Es fácil que desde una actitud superficial se diga que el profesorado debe prepararse más, que no está suficientemente preparado y que esa es la causa de los malos resultados que la enseñanza cosecha, de acuerdo con las estimaciones que se realizan a nivel europeo. Se trata de una apreciación incorrecta, que no tiene en cuenta la complejidad que conlleva la educación en sí misma y que obviado desconoce la dinámica inherente a la misma.
No se puede hablar de formación del profesorado si antes no se plantea con claridad qué objetivos se persiguen con la educación a impartir, y qué clase de ciudadanos vamos a formar. No es algo baladí, es de crucial importancia porque, dependiendo de cómo y con qué filosofía se eduque, los resultados serán unos u otros. Actualmente, la formación del profesorado adolece de vacíos que afectan específicamente a sus cometidos, desde el punto de vista educativo.
Se supone que el resultado de un proceso educativo debe desembocar en la consecución de personas con capacidad para enfrentarse a los problemas que la vida conlleva, de actuar con cierta independencia personal, de sentir autoestima y respeto a los demás, de tener criterio propio, de ser responsable de sus actos, de ser solidario y responsable, saber exigir sus derechos y cumplir con sus obligaciones, y todo aquello que suponga valores sociales y personales en beneficio de todos.

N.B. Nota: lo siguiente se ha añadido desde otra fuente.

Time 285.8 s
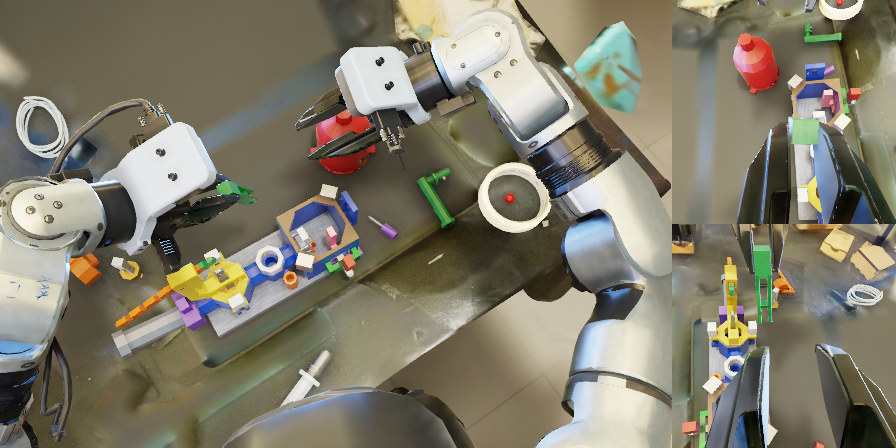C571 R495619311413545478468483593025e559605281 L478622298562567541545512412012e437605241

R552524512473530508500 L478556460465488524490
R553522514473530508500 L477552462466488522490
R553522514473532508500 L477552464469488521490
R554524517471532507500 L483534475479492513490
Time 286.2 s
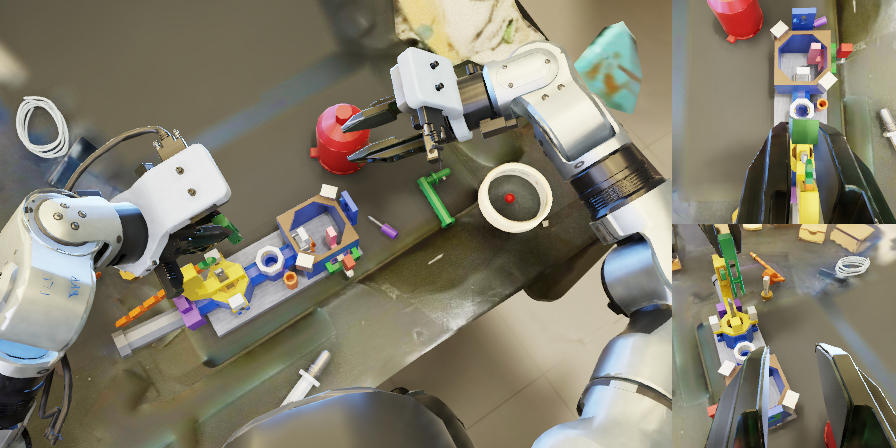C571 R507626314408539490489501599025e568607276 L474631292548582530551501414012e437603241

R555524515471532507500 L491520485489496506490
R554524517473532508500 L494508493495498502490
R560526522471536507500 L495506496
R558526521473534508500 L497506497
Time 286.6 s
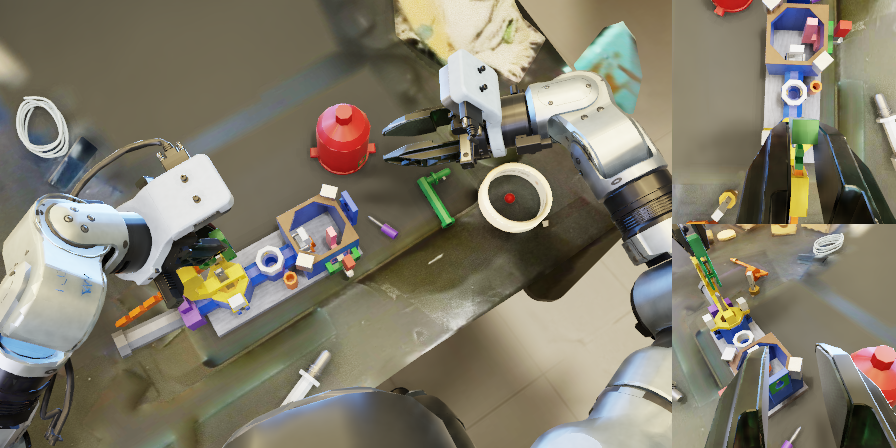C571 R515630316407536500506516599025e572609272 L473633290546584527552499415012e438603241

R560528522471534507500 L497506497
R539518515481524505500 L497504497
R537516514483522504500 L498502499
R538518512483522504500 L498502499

Éste es el nudo crucial del sistema educativo y, precisamente aquí está el verdadero problema.
Nadie puede conseguir educandos trabajadores, responsables y respetuosos, cuando al profesorado que tiene ese cometido se le quita la autoridad y se le ningunea. ¿Cómo alguien que esté en su sano juicio y que tenga, o diga tener, nociones de educación puede pretender, por ejemplo, que inculquen a los alumnos autoestima si ese profesorado, en demasiadas ocasiones, se siente desautorizado por el propio sistema educativo y también, a veces, por los padres?

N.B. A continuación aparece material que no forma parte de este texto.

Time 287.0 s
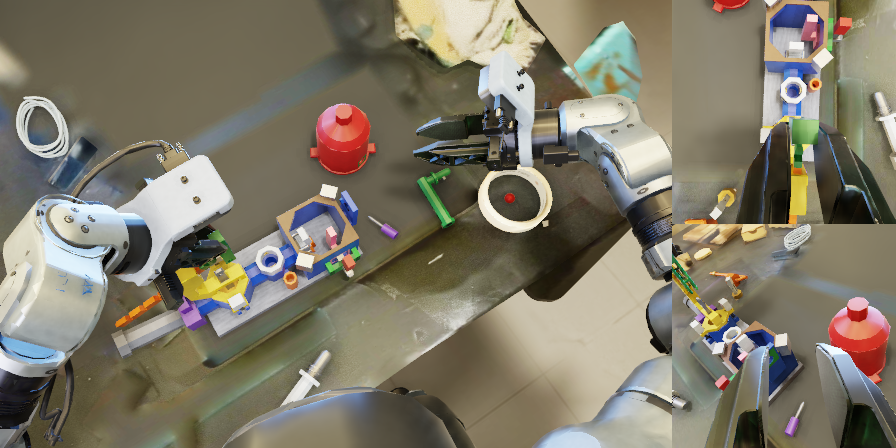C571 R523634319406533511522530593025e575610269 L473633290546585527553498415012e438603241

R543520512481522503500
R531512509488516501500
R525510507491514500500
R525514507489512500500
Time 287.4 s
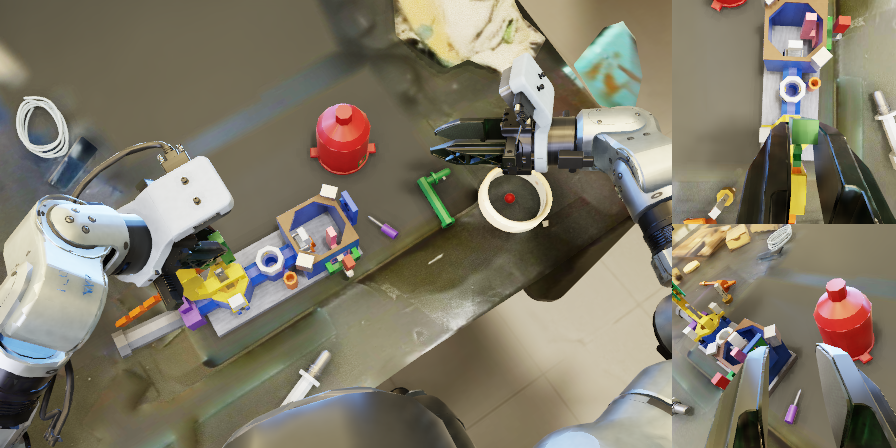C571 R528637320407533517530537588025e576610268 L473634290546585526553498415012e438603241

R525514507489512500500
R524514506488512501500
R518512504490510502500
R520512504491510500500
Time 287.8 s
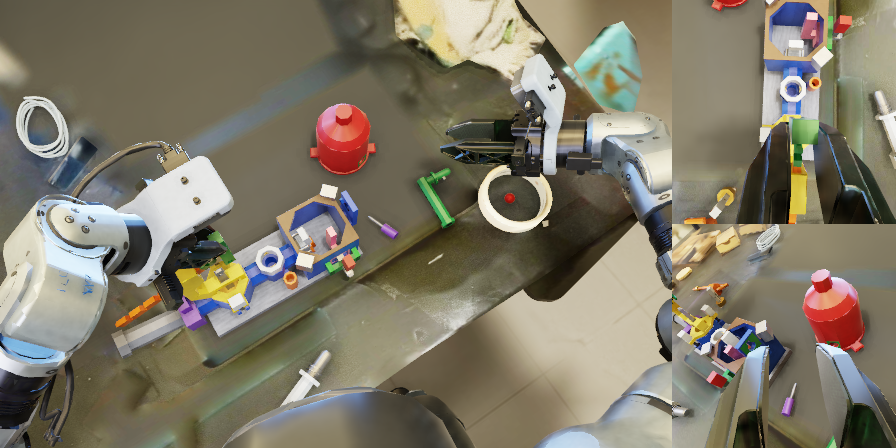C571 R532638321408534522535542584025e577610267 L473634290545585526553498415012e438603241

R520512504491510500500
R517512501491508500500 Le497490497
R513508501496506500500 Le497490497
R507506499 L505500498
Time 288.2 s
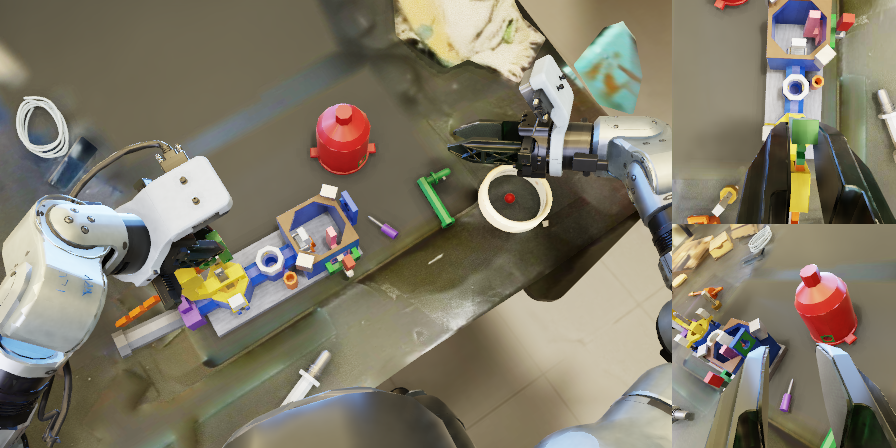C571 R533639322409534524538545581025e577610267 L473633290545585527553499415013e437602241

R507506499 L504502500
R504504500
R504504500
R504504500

¿Qué formación se está impartiendo al profesorado? Una formación fundamentalmente burocrática y despersonalizada, en la que el profesorado no es considerado como profesional de la educación sino como mero administrativo, como un número dentro del engranaje del sistema. La consecuencia no puede ser más nefasta para la educación, es la desesperanza y la desmoralización de un número no desdeñable de profesionales. Lo que ocurre, con bastante normalidad, en una visita de inspección a cualquier aula educativa, es la diligencia con que dicha inspección requiere en el cumplimiento de cualquier tarea administrativa: número de alumnos, horas impartidas de clase, complementación de documentos de control burocrático, cumplimiento de las normas y obligaciones del profesorado y poco más.
No importa que ese profesional visitado tenga una actuación sobresaliente dentro de sus cometidos educativos, no importa si ha obtenido buenos resultados con sus alumnos; tampoco se le pregunta si ha tenido problemas en el desempeño de su trabajo, si hay deficiencias de medios o si tiene algún proyecto que merezca ser apoyado; nadie pregunta por la marcha de la clase, de sus logros o deficiencias. Salvo excepciones, el sistema se preocupa mucho más de cubrir los flancos administrativos que de la calidad y evolución de la educación.
La labor del profesorado es, ante todo, educativa. Su misión es abrir caminos a sus alumnos. No se puede hablar de preparación del profesorado sin respetar una profesión tan determinante para el futuro de una sociedad. No se puede hablar de preparación del profesorado sin marcar objetivos pedagógicos, didácticos y educativos y sin dar a la labor educativa la importancia y consideración que debe tener.
Una sociedad que no ama la educación y que no respeta a quien la imparte, actúa contra sí misma.